April 5, 2011 @ 4:52 pm — Tags: , , , , ,

My mum arrived a few days ago, and I’m enjoying seeing France through her Australian eyes. She’s reminding me of all the great and odd things about France that I’ve become so used to that I barely even notice. The scenery is the most obvious of things, with chocolate box-style chalets dotted around and hills of grass topped with white snowy peaks. Beautiful and enormous, I’ve grown to take the scenery for granted.
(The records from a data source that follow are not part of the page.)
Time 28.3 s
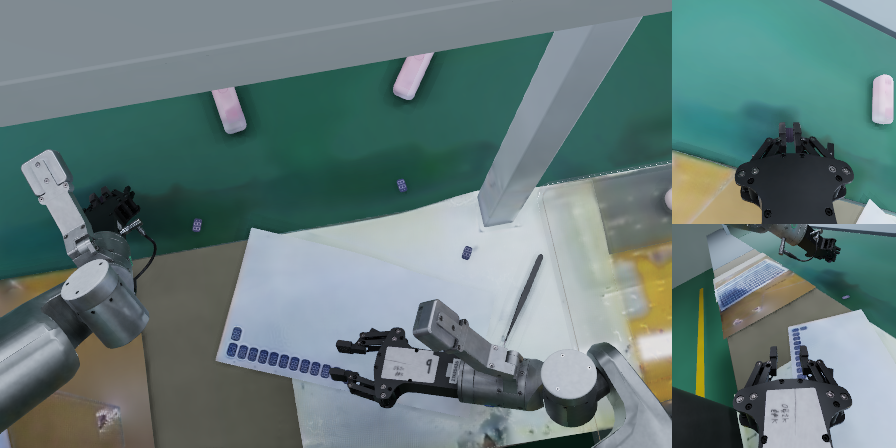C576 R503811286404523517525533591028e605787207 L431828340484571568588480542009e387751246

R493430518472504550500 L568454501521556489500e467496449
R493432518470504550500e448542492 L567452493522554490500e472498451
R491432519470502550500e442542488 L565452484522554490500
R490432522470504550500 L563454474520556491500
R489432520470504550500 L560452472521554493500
Meanwhile, she loved our visit to the post office. “Wow,” she said, “THIS makes a nice change from MY post office visits in Australia!” Why? Because the guy behind the desk said hello to us both, then asked how we were, then chattered away while weighing my two items of mail, then licked each stamp and attached them for me, then popped the envelopes in the mail outbox before finally tallying up the total. He also said goodbye and wished us a good day as we left. I’d never really thought about it before, but I can’t imagine any Aussie Post worker licking my stamps or posting my mail.
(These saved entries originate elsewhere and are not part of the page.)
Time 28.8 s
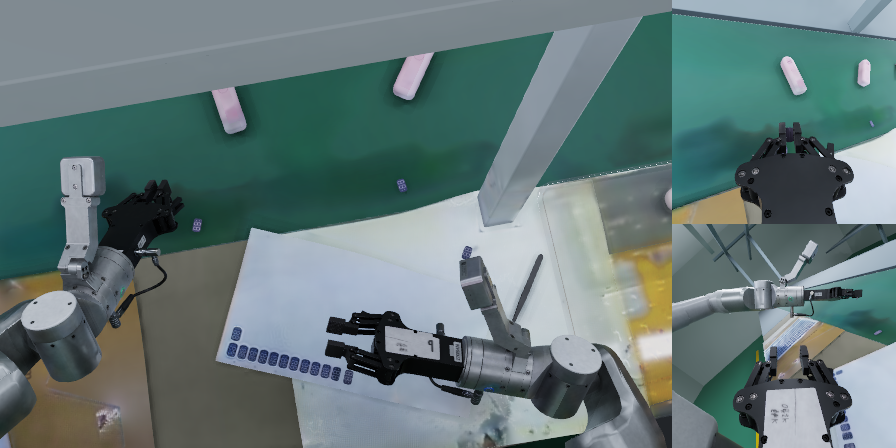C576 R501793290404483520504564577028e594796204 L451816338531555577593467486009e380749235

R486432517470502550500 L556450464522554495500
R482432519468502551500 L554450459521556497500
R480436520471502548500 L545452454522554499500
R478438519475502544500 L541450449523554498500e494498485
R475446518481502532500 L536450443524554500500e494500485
mountainous French road with fogOn a less positive note, there’s the roads. Clinging to her seat, my mum was terrified as I drove around bendy, narrow mountainous roads at a speed that she didn’t think possible. I’m not a fast driver, nor have I ever had an accident. Gripping her seat, she had to look away from the drop on one side of the road which had no barrier to prevent any cars from just dropping off the side. She’s lucky there was no fog, like on the road pictured, or random obstacles such as herds of sheep or tractors. Down in Annecy, we left a three-lane, well-made motorway/freeway and took the off-ramp directly onto a pot-holed mess of a road that had no road markings until beyond the first small intersection. “It’s like we’re in the sticks,” my mum said, while the car bounced between pot-holes, “except this is still the centre of town, right?” We certainly weren’t far away. However, back at home in St Jean de Sixt, it’s clear that we are. “I don’t hear any car horns,” she said to me, suspiciously. She’s right: outside of peak season, the only time the car horns go are for weddings on Saturdays, when the procession of wedding guests behind the happy couple toot their klaxons the whole way to the reception. She’s got that to look forward to at the end of this week — along with the clanging Sunday church bells which start at 8am.

 


Day of fish slapping

April 1, 2011 @ 10:29 am — Tags: , , , , ,

April Fool’s Day in France is known as Poisson d’avril (April Fish) thanks to a bizarre tradition of sticking paper fish to people’s backs. Perhaps equivalent to ‘Kick me’ signs in English, the fish should only be attached on 1st April, and retailers encourage such behaviour by baking fish-shaped pastries and making fish-shaped chocolates. So how and why did this start? Nobody seems to know for sure but there are many theories, ranging from the date’s proximity to the Pisces astrological sign (although it falls smack bang in the middle of Aries) to when mackerals are good for eating to a French king’s change to the calendar year start date, which had been 1st April prior to his change, with many of his subjects refusing to let go of the day as a deay of celebration. And what better way to celebrate than to stick a fish on your mate’s back?
fish on Bruno the cat's backSo, I gave it a go this morning. My cat, Bruno had no idea when I slapped this paper fish on his back while he slept, curled up, on his favourite soft toy (which happens to be a dog – double ‘hah!’). I giggled away and taunted him with ‘poisson d’avril‘ as I took this photo. Then I realised that the fish looks quite like a dolphin and I think the cat may have had the last laugh.

Anyway, I’m off to the bakery to pick up some fish-shaped pastries before they’re gone for another year.